I completely had this sparkling only 3 hours ago and this is what I come back to Hmm no idea why! No extractor or anything of the sort in the bathroom. I can't find the source. I don't have dust in here and I'm always bloody hoovering etc etc.

To not wish to be called OCD?
OP posts:
BlueButTrue · 09/10/2017 20:36

And again, I don't feel any anxiety before/after cleaning.

OCD is really crippling and I don't have any negative thoughts/anxious or paranoid thoughts.

I will be happy as Larry, and still feel like a good clean.

To be honest, if I felt particularly down or circumstances made me understandably anxious (for example, waiting to hear about a diagnosis for if I have or haven't got kidney disease etc etc etc), I would NOT be cleaning or doing what I love. I'd be very upset in bed with hot teas and Mumsnet.

I really do just love cleaning.

And I still believe the only reason some posters think I may have OCD is because I do a lot of cleaning and enjoy it.

OP posts:
BlueButTrue · 09/10/2017 20:37

Maddie exactly this. But those who aren't naturally taken to cleaning/struggle with time management will have you thinking otherwise

OP posts:
BlueButTrue · 09/10/2017 20:41

OP, making beds as soon as you get up is a filthy habit that prioritises tidiness over hygiene.
You should let your beds air so as to discourage the bacteria that thrive in the warm, moist environment you create between the sheets and on your pillows by lying there for hours on end.
Apart from that, I wish I was a bit more like you.

By making the beds I mean airing them out, as in pulling the covers down, fluffing the pillows etc etc.

I usually put them back to their original 'look' around lunchtime but not always. Depends

OP posts:
Banderwassnatched · 09/10/2017 20:45

No need to make digs about time management, I'm glad you're happy with your regime. I'd sooner be wrong than just assume someone else is fine, when they might actually be at the beginning of something that ruined my life for years.

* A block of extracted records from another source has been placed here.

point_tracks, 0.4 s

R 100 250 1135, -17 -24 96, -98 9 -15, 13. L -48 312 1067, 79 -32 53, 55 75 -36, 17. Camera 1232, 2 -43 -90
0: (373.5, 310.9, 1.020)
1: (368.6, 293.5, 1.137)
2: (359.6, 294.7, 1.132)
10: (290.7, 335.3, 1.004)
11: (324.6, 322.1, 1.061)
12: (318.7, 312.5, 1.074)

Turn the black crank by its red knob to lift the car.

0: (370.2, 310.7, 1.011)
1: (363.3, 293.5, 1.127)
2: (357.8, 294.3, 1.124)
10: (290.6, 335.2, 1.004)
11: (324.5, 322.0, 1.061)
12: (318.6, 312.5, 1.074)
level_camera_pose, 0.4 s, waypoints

gandalf456 · 09/10/2017 20:50

Blue, I can't even see anything. If it were me, even if it did get dirtied up again, I'd leave it because I've already done it. Yes, it would be nice if it stayed sparkling but I don't know if I could be faffed to do it again.

Anatidae · 09/10/2017 20:55

I would just say that something your in laws has said has struck a nerve somewhere. Or you’d have not given it a second thought.

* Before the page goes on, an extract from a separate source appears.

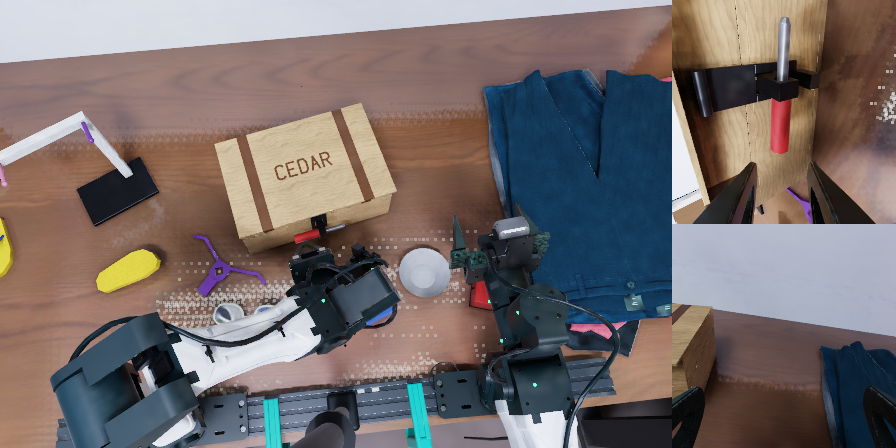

None of us can diagnose or clear you - maybe have a quick look of those scales I mentioned earlier? If you’re ticking any boxes then maybe think about seeing someone?

The plug hole is just dust - unless you live in a clean sterile room (the kind they make the Hubble telescope mirrors in) then there’s dust, regardless of how often you hoover :)

Whatthefucknameisntalreadytake · 09/10/2017 21:04

Op what was your main source of pleasure/joy before 18 months ago? What did you used to do to make yourself feel good?

mummypleeeaaaasseeee · 09/10/2017 21:20

I'm not a professional but I wouldn't label you with ocd based on this. It looks like a lot of cleaning, more than i do and i do also like things looking nice a clean, but your description and attitude to it sounds quite normal.
I'm also picturing your house and it must be amazing. Wish i knew you Smile I would enjoy a good chat about cleaning methods etc. What are your top products that you use?

coldcuptea · 09/10/2017 21:27

Op , do you recommend floor wipes over a micro fibre mop?

Gilead · 09/10/2017 22:06

Thank you, Anatidae. Flowers

Paper, I've ordered the book in paperback, should be here soon. Thank you.